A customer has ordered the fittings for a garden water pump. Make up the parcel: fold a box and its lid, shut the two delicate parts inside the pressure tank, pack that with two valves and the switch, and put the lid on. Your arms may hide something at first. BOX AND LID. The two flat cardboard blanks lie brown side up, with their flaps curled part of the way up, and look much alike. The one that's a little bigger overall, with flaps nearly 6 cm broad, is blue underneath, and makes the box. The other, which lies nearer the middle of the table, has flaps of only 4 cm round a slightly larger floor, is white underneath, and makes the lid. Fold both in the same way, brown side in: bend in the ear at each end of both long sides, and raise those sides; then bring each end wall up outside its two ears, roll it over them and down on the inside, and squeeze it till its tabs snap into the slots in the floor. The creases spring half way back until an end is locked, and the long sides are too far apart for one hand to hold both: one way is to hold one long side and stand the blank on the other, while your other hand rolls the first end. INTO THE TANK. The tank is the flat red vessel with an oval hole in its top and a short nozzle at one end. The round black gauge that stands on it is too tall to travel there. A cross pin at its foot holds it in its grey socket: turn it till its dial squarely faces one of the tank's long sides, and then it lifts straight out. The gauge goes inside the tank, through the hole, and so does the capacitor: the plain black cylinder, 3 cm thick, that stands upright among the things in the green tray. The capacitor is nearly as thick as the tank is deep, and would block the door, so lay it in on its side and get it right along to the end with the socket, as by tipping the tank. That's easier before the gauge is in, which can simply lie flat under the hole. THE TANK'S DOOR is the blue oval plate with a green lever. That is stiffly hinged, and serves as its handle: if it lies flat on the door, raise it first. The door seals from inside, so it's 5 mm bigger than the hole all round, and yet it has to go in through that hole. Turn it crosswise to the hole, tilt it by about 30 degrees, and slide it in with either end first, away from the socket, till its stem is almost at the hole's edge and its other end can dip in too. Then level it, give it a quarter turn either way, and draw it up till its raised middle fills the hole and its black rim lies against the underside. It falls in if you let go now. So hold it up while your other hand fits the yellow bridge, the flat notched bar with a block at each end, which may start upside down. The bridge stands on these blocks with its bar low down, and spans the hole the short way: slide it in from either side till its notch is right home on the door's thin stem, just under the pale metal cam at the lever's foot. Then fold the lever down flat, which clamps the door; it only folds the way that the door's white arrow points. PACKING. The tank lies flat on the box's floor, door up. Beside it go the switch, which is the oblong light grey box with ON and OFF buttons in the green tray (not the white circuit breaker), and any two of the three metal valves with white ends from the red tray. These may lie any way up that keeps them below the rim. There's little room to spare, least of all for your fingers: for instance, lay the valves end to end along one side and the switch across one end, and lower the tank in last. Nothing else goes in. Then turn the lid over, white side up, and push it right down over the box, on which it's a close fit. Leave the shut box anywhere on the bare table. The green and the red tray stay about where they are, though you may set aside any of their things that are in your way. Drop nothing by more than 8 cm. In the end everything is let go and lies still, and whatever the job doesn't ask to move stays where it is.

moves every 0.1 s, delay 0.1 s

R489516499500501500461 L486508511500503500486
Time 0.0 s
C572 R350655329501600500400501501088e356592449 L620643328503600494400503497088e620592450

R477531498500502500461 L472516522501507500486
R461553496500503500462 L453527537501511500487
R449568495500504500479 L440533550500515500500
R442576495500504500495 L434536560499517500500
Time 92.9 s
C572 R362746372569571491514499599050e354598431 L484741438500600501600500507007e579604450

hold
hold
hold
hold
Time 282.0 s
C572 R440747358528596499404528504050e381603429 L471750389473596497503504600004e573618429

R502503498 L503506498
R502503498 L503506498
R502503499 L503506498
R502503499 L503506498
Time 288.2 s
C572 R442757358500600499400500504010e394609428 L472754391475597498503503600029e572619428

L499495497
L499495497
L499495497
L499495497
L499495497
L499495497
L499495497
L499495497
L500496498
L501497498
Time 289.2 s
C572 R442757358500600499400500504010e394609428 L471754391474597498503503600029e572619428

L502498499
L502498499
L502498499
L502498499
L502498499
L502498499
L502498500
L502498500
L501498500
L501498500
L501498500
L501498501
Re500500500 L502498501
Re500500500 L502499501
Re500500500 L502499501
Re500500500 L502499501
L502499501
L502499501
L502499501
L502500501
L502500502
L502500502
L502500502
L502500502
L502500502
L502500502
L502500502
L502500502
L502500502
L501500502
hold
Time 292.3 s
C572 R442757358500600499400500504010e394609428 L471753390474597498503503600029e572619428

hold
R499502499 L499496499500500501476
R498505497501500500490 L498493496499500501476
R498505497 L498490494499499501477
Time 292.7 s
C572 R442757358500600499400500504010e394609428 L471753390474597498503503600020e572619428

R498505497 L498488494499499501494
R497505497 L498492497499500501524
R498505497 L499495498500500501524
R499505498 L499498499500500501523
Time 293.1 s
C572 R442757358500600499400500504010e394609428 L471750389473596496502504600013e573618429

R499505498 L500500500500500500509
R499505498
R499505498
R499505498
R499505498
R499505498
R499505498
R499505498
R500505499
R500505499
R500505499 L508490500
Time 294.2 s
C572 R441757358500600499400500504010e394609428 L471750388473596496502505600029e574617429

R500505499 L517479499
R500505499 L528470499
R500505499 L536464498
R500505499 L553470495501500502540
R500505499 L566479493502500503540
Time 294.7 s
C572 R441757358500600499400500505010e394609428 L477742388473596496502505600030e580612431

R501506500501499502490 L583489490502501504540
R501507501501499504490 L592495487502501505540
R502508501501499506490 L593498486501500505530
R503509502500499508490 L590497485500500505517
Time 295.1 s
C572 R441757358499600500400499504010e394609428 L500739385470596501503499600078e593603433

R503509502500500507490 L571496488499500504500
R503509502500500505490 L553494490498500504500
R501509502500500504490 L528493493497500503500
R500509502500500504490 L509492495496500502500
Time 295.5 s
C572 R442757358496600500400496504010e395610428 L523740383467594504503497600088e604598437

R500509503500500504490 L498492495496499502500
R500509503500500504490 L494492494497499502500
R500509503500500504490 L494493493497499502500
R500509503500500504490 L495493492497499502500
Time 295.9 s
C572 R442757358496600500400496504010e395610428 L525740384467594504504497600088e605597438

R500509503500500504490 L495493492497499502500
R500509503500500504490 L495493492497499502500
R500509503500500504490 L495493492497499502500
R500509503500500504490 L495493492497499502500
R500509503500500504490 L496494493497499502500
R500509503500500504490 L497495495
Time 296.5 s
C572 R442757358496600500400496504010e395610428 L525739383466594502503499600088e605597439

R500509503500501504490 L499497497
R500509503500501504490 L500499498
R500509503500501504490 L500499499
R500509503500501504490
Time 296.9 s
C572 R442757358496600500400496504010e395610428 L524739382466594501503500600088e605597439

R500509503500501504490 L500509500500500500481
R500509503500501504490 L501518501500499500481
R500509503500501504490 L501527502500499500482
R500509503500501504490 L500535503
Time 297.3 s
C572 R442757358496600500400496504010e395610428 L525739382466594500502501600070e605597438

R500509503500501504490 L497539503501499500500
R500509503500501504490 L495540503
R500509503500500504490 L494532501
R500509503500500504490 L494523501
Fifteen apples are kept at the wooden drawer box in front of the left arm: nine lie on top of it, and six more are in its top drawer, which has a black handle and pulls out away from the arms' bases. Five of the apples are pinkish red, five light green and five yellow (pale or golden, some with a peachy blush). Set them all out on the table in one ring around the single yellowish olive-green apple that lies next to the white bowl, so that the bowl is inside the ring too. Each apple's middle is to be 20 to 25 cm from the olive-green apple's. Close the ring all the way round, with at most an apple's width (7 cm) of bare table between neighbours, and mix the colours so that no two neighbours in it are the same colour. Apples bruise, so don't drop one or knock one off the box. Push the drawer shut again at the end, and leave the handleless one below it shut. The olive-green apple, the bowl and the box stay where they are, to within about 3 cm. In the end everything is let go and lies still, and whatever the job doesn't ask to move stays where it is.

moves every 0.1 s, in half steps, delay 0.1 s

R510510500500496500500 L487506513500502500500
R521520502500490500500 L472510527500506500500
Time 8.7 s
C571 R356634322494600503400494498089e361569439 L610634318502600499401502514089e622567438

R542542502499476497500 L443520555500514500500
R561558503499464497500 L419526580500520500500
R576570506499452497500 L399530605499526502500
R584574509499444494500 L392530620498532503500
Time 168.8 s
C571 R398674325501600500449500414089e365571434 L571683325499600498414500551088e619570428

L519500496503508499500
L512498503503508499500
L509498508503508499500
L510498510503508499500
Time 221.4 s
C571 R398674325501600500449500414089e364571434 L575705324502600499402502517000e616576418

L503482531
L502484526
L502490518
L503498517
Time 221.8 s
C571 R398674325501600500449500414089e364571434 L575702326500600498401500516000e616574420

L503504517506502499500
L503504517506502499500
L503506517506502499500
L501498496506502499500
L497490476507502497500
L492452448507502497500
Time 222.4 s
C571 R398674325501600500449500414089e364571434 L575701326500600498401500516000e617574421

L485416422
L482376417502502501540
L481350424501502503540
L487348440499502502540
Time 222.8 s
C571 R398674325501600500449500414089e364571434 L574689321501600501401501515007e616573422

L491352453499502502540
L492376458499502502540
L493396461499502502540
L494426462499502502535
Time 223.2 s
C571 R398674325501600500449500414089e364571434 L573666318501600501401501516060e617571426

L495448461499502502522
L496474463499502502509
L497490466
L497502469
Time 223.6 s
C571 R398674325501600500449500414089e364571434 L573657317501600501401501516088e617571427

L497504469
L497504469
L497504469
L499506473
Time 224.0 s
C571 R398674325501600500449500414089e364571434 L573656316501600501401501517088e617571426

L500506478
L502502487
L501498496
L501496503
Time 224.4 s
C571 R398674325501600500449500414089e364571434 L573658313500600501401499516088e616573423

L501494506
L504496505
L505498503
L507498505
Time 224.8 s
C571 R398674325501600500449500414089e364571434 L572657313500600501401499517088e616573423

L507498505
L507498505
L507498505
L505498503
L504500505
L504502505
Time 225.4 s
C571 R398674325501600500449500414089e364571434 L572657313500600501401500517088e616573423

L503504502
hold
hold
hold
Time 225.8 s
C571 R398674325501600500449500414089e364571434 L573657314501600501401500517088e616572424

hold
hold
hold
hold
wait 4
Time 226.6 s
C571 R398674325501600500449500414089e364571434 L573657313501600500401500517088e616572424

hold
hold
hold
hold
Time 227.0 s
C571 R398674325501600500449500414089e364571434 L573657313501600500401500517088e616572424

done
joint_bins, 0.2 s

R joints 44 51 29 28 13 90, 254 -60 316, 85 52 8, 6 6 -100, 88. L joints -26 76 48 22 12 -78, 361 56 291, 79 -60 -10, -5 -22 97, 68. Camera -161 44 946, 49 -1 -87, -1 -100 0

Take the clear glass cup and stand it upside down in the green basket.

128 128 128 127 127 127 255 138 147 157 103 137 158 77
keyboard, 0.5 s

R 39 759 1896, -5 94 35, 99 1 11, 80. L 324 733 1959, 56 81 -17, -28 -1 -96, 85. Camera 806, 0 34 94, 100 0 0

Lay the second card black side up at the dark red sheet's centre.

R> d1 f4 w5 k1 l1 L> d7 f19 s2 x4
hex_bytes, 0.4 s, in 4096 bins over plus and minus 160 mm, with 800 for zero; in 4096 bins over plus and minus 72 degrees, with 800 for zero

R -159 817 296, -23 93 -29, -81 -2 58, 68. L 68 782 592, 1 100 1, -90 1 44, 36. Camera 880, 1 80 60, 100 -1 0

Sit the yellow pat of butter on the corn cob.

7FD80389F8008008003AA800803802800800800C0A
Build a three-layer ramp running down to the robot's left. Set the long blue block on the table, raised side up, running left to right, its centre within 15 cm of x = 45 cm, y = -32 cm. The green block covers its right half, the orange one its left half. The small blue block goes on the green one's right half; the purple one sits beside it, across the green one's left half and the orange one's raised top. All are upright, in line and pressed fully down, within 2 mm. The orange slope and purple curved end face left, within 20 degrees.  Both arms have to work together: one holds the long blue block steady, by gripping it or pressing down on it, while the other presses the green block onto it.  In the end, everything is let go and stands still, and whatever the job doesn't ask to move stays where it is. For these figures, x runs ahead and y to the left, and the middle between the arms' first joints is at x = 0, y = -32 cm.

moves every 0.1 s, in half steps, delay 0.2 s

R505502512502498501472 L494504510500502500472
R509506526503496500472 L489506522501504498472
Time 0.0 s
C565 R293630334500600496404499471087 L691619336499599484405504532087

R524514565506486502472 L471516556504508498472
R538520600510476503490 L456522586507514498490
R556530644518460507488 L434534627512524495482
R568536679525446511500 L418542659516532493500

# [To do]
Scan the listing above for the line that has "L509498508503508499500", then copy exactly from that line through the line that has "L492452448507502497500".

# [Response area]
L509498508503508499500
L510498510503508499500
Time 221.4 s
C571 R398674325501600500449500414089e364571434 L575705324502600499402502517000e616576418

L503482531
L502484526
L502490518
L503498517
Time 221.8 s
C571 R398674325501600500449500414089e364571434 L575702326500600498401500516000e616574420

L503504517506502499500
L503504517506502499500
L503506517506502499500
L501498496506502499500
L497490476507502497500
L492452448507502497500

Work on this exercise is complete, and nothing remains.